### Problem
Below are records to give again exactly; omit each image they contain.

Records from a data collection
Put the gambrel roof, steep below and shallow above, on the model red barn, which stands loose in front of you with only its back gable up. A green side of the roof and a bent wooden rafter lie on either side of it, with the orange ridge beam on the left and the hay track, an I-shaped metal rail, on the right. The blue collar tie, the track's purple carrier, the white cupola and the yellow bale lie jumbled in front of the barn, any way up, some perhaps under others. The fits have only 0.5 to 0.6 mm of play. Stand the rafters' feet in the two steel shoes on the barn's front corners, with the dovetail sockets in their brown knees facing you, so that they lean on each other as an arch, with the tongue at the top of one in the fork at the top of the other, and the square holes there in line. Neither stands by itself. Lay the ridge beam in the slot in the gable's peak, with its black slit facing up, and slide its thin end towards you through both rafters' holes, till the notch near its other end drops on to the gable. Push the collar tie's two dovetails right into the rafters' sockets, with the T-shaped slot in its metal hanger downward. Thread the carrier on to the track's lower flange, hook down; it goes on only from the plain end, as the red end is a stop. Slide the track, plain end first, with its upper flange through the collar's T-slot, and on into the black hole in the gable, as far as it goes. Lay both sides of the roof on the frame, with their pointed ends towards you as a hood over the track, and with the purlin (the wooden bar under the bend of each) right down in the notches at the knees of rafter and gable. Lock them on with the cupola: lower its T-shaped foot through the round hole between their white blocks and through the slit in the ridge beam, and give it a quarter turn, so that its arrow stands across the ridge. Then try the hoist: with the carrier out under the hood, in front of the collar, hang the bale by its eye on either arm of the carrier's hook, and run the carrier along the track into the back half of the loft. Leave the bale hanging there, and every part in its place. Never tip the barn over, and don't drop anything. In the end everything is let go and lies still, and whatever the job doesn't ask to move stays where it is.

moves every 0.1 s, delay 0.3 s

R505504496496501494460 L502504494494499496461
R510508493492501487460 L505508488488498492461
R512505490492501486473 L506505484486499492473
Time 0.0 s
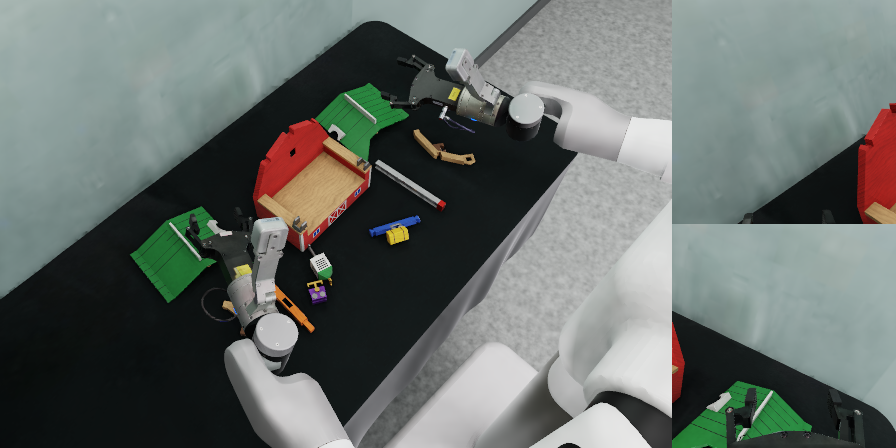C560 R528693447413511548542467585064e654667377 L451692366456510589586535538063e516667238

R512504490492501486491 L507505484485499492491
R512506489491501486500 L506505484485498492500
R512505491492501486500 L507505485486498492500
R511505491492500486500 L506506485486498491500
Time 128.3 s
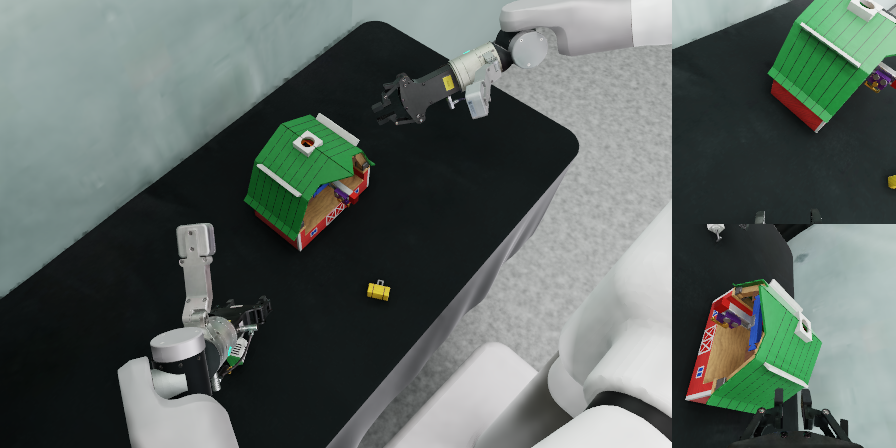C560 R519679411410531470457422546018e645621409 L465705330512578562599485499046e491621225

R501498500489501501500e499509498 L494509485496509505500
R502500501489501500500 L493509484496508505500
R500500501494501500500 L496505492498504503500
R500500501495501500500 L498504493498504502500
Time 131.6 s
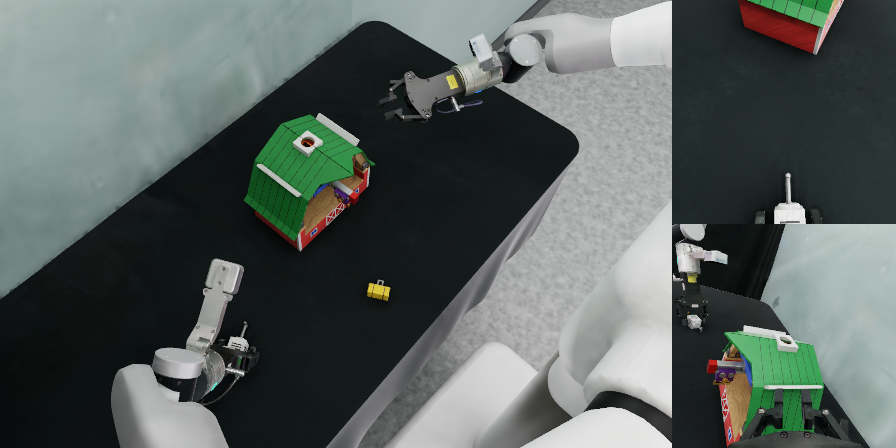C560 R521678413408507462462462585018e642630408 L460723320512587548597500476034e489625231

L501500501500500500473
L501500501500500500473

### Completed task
Put the gambrel roof, steep below and shallow above, on the model red barn, which stands loose in front of you with only its back gable up. A green side of the roof and a bent wooden rafter lie on either side of it, with the orange ridge beam on the left and the hay track, an I-shaped metal rail, on the right. The blue collar tie, the track's purple carrier, the white cupola and the yellow bale lie jumbled in front of the barn, any way up, some perhaps under others. The fits have only 0.5 to 0.6 mm of play. Stand the rafters' feet in the two steel shoes on the barn's front corners, with the dovetail sockets in their brown knees facing you, so that they lean on each other as an arch, with the tongue at the top of one in the fork at the top of the other, and the square holes there in line. Neither stands by itself. Lay the ridge beam in the slot in the gable's peak, with its black slit facing up, and slide its thin end towards you through both rafters' holes, till the notch near its other end drops on to the gable. Push the collar tie's two dovetails right into the rafters' sockets, with the T-shaped slot in its metal hanger downward. Thread the carrier on to the track's lower flange, hook down; it goes on only from the plain end, as the red end is a stop. Slide the track, plain end first, with its upper flange through the collar's T-slot, and on into the black hole in the gable, as far as it goes. Lay both sides of the roof on the frame, with their pointed ends towards you as a hood over the track, and with the purlin (the wooden bar under the bend of each) right down in the notches at the knees of rafter and gable. Lock them on with the cupola: lower its T-shaped foot through the round hole between their white blocks and through the slit in the ridge beam, and give it a quarter turn, so that its arrow stands across the ridge. Then try the hoist: with the carrier out under the hood, in front of the collar, hang the bale by its eye on either arm of the carrier's hook, and run the carrier along the track into the back half of the loft. Leave the bale hanging there, and every part in its place. Never tip the barn over, and don't drop anything. In the end everything is let go and lies still, and whatever the job doesn't ask to move stays where it is.

moves every 0.1 s, delay 0.3 s

R505504496496501494460 L502504494494499496461
R510508493492501487460 L505508488488498492461
R512505490492501486473 L506505484486499492473
Time 0.0 s
C560 R528693447413511548542467585064e654667377 L451692366456510589586535538063e516667238

R512504490492501486491 L507505484485499492491
R512506489491501486500 L506505484485498492500
R512505491492501486500 L507505485486498492500
R511505491492500486500 L506506485486498491500
Time 128.3 s
C560 R519679411410531470457422546018e645621409 L465705330512578562599485499046e491621225

R501498500489501501500e499509498 L494509485496509505500
R502500501489501500500 L493509484496508505500
R500500501494501500500 L496505492498504503500
R500500501495501500500 L498504493498504502500
Time 131.6 s
C560 R521678413408507462462462585018e642630408 L460723320512587548597500476034e489625231

L501500501500500500473
L501500501500500500473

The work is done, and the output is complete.